Lo stoccaggio di materiali lunghi e pesanti introduce sfide uniche per la sicurezza. Un caricamento improprio può causare il collasso della scaffalatura, lo scivolamento del materiale e gravi infortuni sul lavoro. Il rispetto di rigorosi protocolli di sicurezza non è negoziabile per qualsiasi struttura che utilizzi un lungo scaffale per lo stoccaggio dei materiali.
La distribuzione del peso è fondamentale. Gli oggetti più pesanti devono essere sempre riposti sugli avambracci per mantenere un baricentro basso. I carichi devono essere distribuiti uniformemente sulla larghezza dei bracci per evitare il ribaltamento. Non superare mai la capacità nominale del produttore per i singoli bracci o per l’intera colonna. Si consiglia di lasciare a Margine di sicurezza del 10-15%. al di sotto del coefficiente di carico massimo per tenere conto delle forze dinamiche durante il carico e lo scarico.
I materiali rotondi, come tubi e tubazioni, tendono a rotolare. L'uso di bracci inclinati o l'installazione di fermi finali (perni) sulle punte dei bracci impedisce agli oggetti di scivolare via. Per una maggiore sicurezza, soprattutto in zone sismiche o aree ad alto traffico, utilizzare cinghie o catene per raggruppare insieme i materiali. Le ispezioni regolari dovrebbero verificare la presenza di bracci piegati, bulloni allentati o colonne danneggiate, che possono compromettere l'integrità strutturale.
L'integrazione di una lunga scaffalatura per lo stoccaggio di materiali in un magazzino esistente richiede un'attenta pianificazione delle larghezze dei corridoi e della compatibilità delle apparecchiature. Il tipo di carrello elevatore o gru utilizzato per caricare la scaffalatura determina lo spazio necessario nella corsia.
Per carrelli elevatori controbilanciati standard, larghezze corsie di Da 12 a 14 piedi sono in genere richiesti. Tuttavia, l'utilizzo di caricatori laterali specializzati o di carrelli retrattili per corsie strette può ridurre questo requisito a Da 6 a 8 piedi , aumentando significativamente la densità di archiviazione.
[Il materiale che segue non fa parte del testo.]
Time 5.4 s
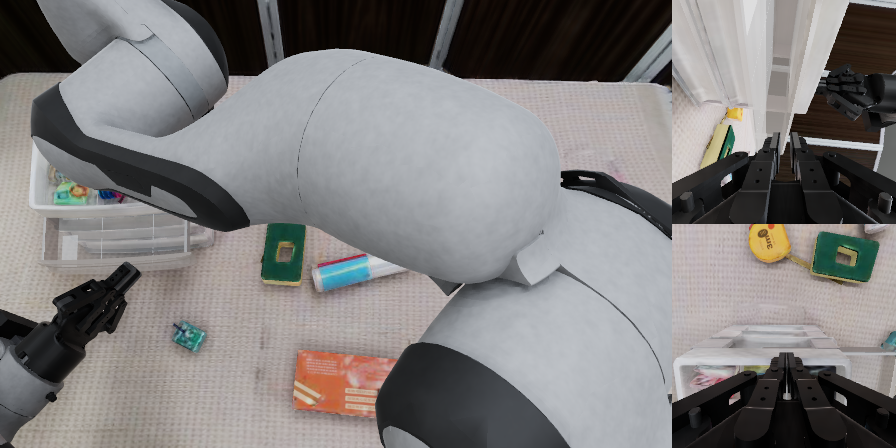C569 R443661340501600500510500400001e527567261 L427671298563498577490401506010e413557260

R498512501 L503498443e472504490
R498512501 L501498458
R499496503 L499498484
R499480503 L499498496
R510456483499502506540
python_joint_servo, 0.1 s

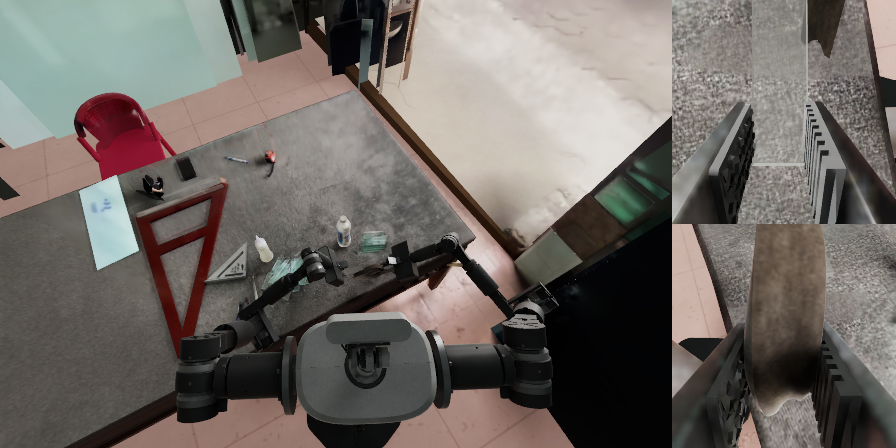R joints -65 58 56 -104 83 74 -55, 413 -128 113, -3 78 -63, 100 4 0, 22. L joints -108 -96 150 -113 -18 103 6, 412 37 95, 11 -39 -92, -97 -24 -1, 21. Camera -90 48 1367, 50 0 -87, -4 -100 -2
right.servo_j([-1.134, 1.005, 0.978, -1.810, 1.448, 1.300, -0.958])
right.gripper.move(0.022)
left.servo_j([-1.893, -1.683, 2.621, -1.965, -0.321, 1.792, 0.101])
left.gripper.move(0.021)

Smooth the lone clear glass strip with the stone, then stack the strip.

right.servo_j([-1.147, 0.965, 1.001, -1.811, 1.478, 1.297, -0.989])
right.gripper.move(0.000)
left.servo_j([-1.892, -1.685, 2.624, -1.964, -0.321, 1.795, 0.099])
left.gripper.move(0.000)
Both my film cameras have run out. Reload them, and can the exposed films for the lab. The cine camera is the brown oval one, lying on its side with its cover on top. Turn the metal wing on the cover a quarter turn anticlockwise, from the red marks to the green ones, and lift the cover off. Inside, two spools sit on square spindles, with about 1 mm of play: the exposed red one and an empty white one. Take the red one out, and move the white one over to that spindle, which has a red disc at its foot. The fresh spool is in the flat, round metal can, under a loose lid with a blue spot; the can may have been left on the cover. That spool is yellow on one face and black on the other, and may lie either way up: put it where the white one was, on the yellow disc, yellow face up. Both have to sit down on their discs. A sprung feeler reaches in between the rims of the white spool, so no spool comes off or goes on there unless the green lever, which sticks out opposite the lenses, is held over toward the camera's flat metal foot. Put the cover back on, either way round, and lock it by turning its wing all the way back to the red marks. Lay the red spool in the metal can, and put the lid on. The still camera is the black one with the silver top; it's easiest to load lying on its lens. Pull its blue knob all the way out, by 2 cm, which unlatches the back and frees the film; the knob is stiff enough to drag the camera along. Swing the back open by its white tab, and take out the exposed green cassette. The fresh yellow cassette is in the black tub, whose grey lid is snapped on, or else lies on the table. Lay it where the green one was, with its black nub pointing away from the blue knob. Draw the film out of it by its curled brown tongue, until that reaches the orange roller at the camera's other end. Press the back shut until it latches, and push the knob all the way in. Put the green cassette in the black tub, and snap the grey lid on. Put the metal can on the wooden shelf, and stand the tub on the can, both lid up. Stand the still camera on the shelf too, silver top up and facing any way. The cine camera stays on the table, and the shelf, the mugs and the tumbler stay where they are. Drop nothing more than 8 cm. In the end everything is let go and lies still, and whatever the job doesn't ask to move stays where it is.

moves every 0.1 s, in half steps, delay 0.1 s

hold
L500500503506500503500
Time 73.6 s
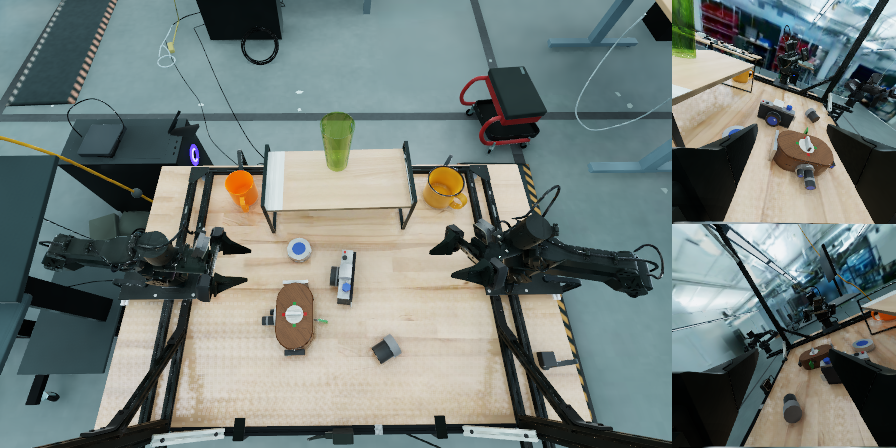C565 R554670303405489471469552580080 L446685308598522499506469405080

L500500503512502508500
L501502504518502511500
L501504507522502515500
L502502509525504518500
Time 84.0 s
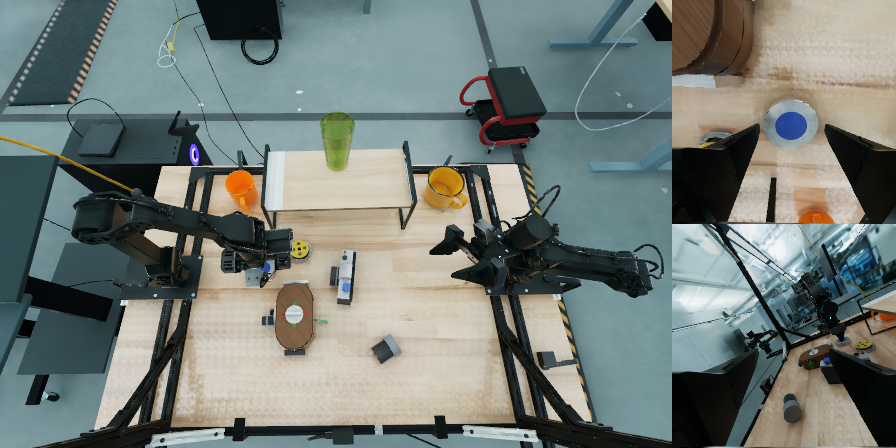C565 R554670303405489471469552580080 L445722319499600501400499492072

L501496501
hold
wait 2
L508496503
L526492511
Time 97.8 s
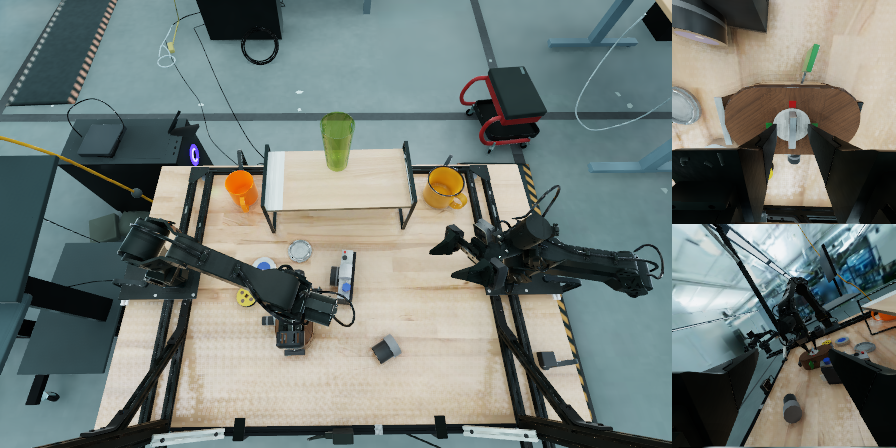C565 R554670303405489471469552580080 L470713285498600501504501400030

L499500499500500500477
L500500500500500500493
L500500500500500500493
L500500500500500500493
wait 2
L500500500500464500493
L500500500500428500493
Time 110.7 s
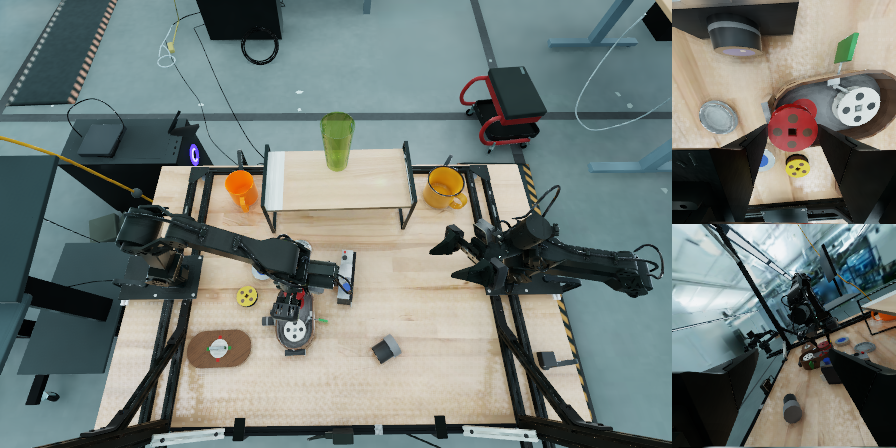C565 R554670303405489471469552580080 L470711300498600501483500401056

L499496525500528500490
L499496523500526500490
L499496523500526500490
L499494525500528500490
Inoltre, l'organizzazione dei materiali in base alla frequenza d'uso, posizionando gli articoli ad alto turnover all'altezza degli occhi e vicino alle aree di spedizione, semplifica le operazioni e riduce i tempi di recupero. L'implementazione di un chiaro sistema di etichettatura sui montanti garantisce che gli operatori possano identificare rapidamente le posizioni delle scorte e le capacità di carico, migliorando ulteriormente l'efficienza operativa.